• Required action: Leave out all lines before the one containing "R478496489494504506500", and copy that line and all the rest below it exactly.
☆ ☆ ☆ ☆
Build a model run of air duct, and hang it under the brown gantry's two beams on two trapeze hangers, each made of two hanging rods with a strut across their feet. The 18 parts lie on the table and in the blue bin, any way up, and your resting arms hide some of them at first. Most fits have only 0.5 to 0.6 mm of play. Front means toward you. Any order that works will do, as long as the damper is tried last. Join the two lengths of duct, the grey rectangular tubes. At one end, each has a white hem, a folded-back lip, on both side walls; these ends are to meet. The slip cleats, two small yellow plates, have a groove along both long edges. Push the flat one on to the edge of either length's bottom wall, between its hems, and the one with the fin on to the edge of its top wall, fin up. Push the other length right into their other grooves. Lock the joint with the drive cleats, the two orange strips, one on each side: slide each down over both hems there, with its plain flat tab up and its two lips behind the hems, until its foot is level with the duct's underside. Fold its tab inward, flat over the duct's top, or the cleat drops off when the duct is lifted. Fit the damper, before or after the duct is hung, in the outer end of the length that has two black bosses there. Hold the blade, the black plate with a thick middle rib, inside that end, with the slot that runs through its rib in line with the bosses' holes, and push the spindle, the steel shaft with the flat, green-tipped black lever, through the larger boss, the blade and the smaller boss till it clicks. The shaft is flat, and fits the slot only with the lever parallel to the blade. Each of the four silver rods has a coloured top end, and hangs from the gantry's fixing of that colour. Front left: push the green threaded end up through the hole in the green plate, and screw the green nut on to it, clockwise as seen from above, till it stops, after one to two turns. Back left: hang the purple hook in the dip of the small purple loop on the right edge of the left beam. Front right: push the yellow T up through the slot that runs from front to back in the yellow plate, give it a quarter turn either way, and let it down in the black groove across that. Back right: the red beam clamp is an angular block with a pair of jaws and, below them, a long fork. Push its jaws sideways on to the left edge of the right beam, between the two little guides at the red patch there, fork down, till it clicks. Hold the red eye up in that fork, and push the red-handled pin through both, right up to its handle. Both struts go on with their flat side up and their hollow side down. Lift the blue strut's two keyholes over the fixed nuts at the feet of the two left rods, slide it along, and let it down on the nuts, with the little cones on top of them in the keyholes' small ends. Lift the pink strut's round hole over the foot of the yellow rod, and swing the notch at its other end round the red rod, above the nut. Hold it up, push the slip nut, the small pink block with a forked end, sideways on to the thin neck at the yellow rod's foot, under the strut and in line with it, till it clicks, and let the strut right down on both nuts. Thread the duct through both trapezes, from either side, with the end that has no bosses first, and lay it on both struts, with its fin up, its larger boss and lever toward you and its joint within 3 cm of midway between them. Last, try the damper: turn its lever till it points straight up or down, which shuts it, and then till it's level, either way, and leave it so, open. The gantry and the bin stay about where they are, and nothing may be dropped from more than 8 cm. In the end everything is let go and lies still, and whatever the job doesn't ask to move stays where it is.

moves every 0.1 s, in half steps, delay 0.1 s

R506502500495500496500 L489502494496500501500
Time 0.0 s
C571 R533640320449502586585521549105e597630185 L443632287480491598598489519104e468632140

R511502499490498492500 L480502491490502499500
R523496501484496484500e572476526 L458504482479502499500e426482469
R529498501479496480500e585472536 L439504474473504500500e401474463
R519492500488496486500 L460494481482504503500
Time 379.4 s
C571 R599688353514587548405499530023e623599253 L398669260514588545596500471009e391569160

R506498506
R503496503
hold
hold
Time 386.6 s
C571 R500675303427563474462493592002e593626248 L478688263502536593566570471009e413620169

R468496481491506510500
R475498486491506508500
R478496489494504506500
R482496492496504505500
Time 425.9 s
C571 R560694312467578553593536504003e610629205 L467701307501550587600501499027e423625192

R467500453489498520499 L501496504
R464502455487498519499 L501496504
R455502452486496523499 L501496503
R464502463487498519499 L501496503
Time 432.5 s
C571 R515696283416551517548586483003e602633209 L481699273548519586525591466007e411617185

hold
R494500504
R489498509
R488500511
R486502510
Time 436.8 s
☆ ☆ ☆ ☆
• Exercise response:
R478496489494504506500
R482496492496504505500
Time 425.9 s
C571 R560694312467578553593536504003e610629205 L467701307501550587600501499027e423625192

R467500453489498520499 L501496504
R464502455487498519499 L501496504
R455502452486496523499 L501496503
R464502463487498519499 L501496503
Time 432.5 s
C571 R515696283416551517548586483003e602633209 L481699273548519586525591466007e411617185

hold
R494500504
R489498509
R488500511
R486502510
Time 436.8 s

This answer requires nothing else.